The motivation for making this modification to the teachings of Chen is the same as that set forth above, in the rejection of claim 1.
Chen in view of Nair does not teach:
wherein maintaining the embeddings for the plurality of preceding spoken utterances comprises storing, in the memory bank, for each of one or more of the plurality of preceding spoken utterances, a respective aggregated embedding that has been generated by performing operations.
However, Kim teaches:
storing, in the memory bank, for each of one or more of the plurality of spoken utterances, a respective embedding. (see at least Paragraph [0159] “When receiving word data, the control unit 325 may provide word data as an input of the first learning model 330 to […] obtain word embedding information. […] The control unit 325 may store the obtained word embedding information in a memory.” Of Kim)

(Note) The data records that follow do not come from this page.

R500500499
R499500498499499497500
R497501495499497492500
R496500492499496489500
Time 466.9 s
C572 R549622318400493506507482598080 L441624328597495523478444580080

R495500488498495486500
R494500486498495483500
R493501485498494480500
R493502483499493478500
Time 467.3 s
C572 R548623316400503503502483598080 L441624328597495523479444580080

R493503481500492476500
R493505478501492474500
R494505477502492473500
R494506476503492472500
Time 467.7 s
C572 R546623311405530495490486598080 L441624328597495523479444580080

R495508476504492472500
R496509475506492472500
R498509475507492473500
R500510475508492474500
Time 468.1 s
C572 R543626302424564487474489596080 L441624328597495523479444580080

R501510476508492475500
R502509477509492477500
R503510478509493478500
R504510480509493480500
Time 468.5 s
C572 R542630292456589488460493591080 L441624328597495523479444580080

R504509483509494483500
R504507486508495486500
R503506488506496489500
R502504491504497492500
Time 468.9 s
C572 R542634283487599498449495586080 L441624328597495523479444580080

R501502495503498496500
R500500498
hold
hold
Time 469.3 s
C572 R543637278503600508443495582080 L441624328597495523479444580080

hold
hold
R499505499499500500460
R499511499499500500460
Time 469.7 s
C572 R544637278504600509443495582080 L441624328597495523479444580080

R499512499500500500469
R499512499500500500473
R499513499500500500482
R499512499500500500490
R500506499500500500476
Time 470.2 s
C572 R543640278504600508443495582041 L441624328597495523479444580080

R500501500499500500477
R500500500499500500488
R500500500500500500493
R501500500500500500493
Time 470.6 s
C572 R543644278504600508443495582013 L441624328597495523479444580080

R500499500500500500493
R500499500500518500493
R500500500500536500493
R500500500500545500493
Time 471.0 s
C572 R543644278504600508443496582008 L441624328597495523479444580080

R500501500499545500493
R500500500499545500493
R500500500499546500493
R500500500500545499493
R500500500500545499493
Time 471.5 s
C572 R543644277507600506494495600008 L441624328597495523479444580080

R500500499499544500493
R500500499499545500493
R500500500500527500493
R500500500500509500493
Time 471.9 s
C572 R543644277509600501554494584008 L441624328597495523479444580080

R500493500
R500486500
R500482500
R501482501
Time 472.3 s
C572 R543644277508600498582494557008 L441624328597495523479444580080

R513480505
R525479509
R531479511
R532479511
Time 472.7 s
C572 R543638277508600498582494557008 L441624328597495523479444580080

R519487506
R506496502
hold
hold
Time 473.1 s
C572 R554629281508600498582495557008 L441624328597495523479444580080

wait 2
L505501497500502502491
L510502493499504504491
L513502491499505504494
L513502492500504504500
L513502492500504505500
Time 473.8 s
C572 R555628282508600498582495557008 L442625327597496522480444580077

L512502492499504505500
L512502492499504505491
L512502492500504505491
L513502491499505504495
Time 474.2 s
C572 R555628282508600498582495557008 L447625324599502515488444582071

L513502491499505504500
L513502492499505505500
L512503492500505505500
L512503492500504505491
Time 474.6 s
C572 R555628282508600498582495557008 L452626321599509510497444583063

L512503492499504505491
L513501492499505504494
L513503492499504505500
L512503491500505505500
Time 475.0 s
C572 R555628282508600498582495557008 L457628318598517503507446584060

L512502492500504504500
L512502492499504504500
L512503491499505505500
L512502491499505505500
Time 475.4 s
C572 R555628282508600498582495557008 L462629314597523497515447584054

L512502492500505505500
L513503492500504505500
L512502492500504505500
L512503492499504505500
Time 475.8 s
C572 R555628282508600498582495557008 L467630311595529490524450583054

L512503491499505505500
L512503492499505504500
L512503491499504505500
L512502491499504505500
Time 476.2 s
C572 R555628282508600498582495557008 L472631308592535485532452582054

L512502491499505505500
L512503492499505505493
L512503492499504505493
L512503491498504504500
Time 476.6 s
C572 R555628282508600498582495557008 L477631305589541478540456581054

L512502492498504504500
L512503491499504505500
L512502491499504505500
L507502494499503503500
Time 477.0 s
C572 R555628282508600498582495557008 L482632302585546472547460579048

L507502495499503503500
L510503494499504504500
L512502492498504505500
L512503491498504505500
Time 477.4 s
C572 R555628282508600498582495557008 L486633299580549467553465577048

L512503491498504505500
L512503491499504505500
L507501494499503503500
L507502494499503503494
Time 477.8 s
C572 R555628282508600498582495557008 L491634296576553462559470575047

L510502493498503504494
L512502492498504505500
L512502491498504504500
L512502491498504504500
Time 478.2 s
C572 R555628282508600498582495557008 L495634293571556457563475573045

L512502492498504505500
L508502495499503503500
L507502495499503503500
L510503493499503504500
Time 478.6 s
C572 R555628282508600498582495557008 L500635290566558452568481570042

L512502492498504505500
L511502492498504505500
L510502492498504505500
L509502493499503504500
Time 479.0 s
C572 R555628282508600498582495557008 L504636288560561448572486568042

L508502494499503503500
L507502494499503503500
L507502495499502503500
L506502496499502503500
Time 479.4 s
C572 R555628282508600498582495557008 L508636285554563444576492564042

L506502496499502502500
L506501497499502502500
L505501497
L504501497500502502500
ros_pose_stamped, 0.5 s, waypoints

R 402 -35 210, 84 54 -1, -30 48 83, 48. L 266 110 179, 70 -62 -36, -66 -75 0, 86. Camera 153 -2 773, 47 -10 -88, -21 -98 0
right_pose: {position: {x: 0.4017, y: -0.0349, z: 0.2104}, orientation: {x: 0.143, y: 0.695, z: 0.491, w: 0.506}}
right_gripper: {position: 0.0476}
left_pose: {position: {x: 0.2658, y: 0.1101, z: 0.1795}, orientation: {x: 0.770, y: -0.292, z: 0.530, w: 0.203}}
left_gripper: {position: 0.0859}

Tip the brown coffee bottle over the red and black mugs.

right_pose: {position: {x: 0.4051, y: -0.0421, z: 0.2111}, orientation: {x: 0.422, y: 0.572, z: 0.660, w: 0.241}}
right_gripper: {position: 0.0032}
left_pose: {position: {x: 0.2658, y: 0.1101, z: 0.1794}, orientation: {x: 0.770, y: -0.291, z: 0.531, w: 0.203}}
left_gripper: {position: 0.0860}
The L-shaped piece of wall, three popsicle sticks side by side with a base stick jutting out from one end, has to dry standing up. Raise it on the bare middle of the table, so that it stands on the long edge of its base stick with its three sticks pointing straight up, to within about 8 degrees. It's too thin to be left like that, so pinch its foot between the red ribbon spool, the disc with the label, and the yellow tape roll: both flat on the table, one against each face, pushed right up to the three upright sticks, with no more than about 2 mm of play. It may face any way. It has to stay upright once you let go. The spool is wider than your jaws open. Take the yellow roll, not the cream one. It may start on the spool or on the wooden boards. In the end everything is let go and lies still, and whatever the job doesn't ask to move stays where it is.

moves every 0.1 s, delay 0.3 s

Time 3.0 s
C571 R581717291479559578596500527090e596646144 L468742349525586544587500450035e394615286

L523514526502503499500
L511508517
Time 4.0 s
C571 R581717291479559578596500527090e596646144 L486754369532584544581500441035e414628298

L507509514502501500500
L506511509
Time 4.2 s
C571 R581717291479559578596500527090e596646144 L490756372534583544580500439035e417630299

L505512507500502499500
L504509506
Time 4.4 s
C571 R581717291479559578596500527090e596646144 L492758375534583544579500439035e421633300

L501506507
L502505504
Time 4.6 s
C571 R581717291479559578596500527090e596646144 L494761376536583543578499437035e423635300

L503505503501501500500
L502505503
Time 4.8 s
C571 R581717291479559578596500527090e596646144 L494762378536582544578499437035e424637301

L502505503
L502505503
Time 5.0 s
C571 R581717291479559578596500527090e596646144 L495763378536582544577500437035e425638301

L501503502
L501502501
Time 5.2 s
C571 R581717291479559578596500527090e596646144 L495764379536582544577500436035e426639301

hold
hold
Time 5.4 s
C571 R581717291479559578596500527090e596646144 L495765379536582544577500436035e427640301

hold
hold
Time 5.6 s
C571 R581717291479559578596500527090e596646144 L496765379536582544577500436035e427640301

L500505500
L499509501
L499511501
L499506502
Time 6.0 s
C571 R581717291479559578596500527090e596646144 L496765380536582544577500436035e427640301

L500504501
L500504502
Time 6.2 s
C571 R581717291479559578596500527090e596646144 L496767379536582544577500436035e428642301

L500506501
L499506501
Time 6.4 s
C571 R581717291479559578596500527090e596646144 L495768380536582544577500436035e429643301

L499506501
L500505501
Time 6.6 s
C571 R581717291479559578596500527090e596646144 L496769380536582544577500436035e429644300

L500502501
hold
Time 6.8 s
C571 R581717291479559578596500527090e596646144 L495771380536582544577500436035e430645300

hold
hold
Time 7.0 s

This step of Kim is applicable to the method of Chen as they both share characteristics and capabilities, namely, they are directed to processing speech embeddings. Therefore, it would have been obvious to one of ordinary skill in the art before the effective filling date of the claimed invention to have modified the method of Chen to incorporate storing the embeddings in memory as taught by Kim. One of ordinary skill in the art before the effective filling date of the claimed invention would have been motivated to modify Chen in order to acquire and update the embedding information (see paragraph [0149] of Kim).
Regarding claim 6, Chen in view of Nair in further view of Kim teaches the method of claim 5. Chen further teaches:
the full embedding comprises a plurality of embedding elements that each correspond to a respective element of the preceding spoken utterance; (see at least Paragraph [0086] “To store the knowledge from previous turns, operation engine 218 can convert each input, e.g., utterance, from a previous turn, as a vector x.sub.i, into a memory vector m.sub.i with dimension d by encoding the inputs in a continuous space through W.sub.mem.”; Examiner notes that the values of the vector correspond to traits in the utterance.) and
processing the full embedding of the preceding spoken utterance to generate the aggregated embedding of the preceding spoken utterance comprises combining the plurality of embedding elements.(see at least Paragraph [0088] “In order to encode the knowledge from history, operation engine 218 can sum a history vector h, which is a sum over the memory embeddings weighted by attention distribution”)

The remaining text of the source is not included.